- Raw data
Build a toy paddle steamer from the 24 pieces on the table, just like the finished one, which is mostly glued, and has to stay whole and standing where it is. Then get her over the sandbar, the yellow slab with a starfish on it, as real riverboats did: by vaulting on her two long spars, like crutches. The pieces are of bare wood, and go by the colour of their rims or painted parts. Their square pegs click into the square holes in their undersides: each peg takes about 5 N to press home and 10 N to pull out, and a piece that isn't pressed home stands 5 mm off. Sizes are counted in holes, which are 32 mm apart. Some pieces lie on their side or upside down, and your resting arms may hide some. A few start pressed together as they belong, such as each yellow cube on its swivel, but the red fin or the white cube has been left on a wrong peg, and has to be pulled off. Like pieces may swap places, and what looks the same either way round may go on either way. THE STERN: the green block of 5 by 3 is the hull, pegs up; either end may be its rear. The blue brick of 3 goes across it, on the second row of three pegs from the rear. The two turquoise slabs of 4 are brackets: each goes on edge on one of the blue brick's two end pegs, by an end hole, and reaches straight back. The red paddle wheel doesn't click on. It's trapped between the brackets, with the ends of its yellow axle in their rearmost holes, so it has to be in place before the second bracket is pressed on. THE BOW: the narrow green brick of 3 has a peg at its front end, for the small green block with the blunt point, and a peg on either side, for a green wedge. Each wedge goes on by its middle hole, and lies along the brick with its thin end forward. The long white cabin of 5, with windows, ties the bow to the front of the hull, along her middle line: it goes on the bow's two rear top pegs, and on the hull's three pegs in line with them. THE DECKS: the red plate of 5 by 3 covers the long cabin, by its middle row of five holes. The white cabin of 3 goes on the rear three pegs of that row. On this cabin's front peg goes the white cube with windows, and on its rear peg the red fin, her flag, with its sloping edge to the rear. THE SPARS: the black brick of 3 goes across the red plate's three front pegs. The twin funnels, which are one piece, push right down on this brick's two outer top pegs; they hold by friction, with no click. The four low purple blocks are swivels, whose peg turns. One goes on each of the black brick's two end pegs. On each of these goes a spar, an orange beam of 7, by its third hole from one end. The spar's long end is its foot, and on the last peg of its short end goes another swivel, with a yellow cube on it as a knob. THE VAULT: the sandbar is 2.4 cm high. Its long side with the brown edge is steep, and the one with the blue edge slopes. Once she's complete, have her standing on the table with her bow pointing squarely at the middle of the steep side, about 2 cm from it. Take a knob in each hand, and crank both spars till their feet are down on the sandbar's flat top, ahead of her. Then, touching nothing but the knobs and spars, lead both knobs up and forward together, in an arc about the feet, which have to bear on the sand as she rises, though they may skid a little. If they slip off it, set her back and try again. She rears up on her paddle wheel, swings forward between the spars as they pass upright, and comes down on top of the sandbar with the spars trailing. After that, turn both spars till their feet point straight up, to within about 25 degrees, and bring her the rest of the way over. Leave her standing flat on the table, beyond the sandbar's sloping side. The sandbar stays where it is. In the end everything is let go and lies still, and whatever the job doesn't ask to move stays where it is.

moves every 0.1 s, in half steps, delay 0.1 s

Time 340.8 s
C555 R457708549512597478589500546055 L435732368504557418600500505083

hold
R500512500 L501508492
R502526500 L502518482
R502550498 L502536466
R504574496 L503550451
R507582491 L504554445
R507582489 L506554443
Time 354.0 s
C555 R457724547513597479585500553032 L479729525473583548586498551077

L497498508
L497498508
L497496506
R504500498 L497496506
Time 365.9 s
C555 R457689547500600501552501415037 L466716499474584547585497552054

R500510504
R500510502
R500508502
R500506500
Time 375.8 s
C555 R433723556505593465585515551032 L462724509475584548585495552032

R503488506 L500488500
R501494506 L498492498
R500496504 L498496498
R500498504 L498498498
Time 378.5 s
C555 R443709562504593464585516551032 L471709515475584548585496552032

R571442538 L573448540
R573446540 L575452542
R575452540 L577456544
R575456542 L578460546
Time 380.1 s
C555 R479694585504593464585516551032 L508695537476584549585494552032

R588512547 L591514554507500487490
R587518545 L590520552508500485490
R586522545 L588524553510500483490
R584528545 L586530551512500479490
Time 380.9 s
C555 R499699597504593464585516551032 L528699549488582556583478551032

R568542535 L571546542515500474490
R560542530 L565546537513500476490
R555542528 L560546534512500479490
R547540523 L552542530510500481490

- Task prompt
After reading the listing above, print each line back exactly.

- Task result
Build a toy paddle steamer from the 24 pieces on the table, just like the finished one, which is mostly glued, and has to stay whole and standing where it is. Then get her over the sandbar, the yellow slab with a starfish on it, as real riverboats did: by vaulting on her two long spars, like crutches. The pieces are of bare wood, and go by the colour of their rims or painted parts. Their square pegs click into the square holes in their undersides: each peg takes about 5 N to press home and 10 N to pull out, and a piece that isn't pressed home stands 5 mm off. Sizes are counted in holes, which are 32 mm apart. Some pieces lie on their side or upside down, and your resting arms may hide some. A few start pressed together as they belong, such as each yellow cube on its swivel, but the red fin or the white cube has been left on a wrong peg, and has to be pulled off. Like pieces may swap places, and what looks the same either way round may go on either way. THE STERN: the green block of 5 by 3 is the hull, pegs up; either end may be its rear. The blue brick of 3 goes across it, on the second row of three pegs from the rear. The two turquoise slabs of 4 are brackets: each goes on edge on one of the blue brick's two end pegs, by an end hole, and reaches straight back. The red paddle wheel doesn't click on. It's trapped between the brackets, with the ends of its yellow axle in their rearmost holes, so it has to be in place before the second bracket is pressed on. THE BOW: the narrow green brick of 3 has a peg at its front end, for the small green block with the blunt point, and a peg on either side, for a green wedge. Each wedge goes on by its middle hole, and lies along the brick with its thin end forward. The long white cabin of 5, with windows, ties the bow to the front of the hull, along her middle line: it goes on the bow's two rear top pegs, and on the hull's three pegs in line with them. THE DECKS: the red plate of 5 by 3 covers the long cabin, by its middle row of five holes. The white cabin of 3 goes on the rear three pegs of that row. On this cabin's front peg goes the white cube with windows, and on its rear peg the red fin, her flag, with its sloping edge to the rear. THE SPARS: the black brick of 3 goes across the red plate's three front pegs. The twin funnels, which are one piece, push right down on this brick's two outer top pegs; they hold by friction, with no click. The four low purple blocks are swivels, whose peg turns. One goes on each of the black brick's two end pegs. On each of these goes a spar, an orange beam of 7, by its third hole from one end. The spar's long end is its foot, and on the last peg of its short end goes another swivel, with a yellow cube on it as a knob. THE VAULT: the sandbar is 2.4 cm high. Its long side with the brown edge is steep, and the one with the blue edge slopes. Once she's complete, have her standing on the table with her bow pointing squarely at the middle of the steep side, about 2 cm from it. Take a knob in each hand, and crank both spars till their feet are down on the sandbar's flat top, ahead of her. Then, touching nothing but the knobs and spars, lead both knobs up and forward together, in an arc about the feet, which have to bear on the sand as she rises, though they may skid a little. If they slip off it, set her back and try again. She rears up on her paddle wheel, swings forward between the spars as they pass upright, and comes down on top of the sandbar with the spars trailing. After that, turn both spars till their feet point straight up, to within about 25 degrees, and bring her the rest of the way over. Leave her standing flat on the table, beyond the sandbar's sloping side. The sandbar stays where it is. In the end everything is let go and lies still, and whatever the job doesn't ask to move stays where it is.

moves every 0.1 s, in half steps, delay 0.1 s

Time 340.8 s
C555 R457708549512597478589500546055 L435732368504557418600500505083

hold
R500512500 L501508492
R502526500 L502518482
R502550498 L502536466
R504574496 L503550451
R507582491 L504554445
R507582489 L506554443
Time 354.0 s
C555 R457724547513597479585500553032 L479729525473583548586498551077

L497498508
L497498508
L497496506
R504500498 L497496506
Time 365.9 s
C555 R457689547500600501552501415037 L466716499474584547585497552054

R500510504
R500510502
R500508502
R500506500
Time 375.8 s
C555 R433723556505593465585515551032 L462724509475584548585495552032

R503488506 L500488500
R501494506 L498492498
R500496504 L498496498
R500498504 L498498498
Time 378.5 s
C555 R443709562504593464585516551032 L471709515475584548585496552032

R571442538 L573448540
R573446540 L575452542
R575452540 L577456544
R575456542 L578460546
Time 380.1 s
C555 R479694585504593464585516551032 L508695537476584549585494552032

R588512547 L591514554507500487490
R587518545 L590520552508500485490
R586522545 L588524553510500483490
R584528545 L586530551512500479490
Time 380.9 s
C555 R499699597504593464585516551032 L528699549488582556583478551032

R568542535 L571546542515500474490
R560542530 L565546537513500476490
R555542528 L560546534512500479490
R547540523 L552542530510500481490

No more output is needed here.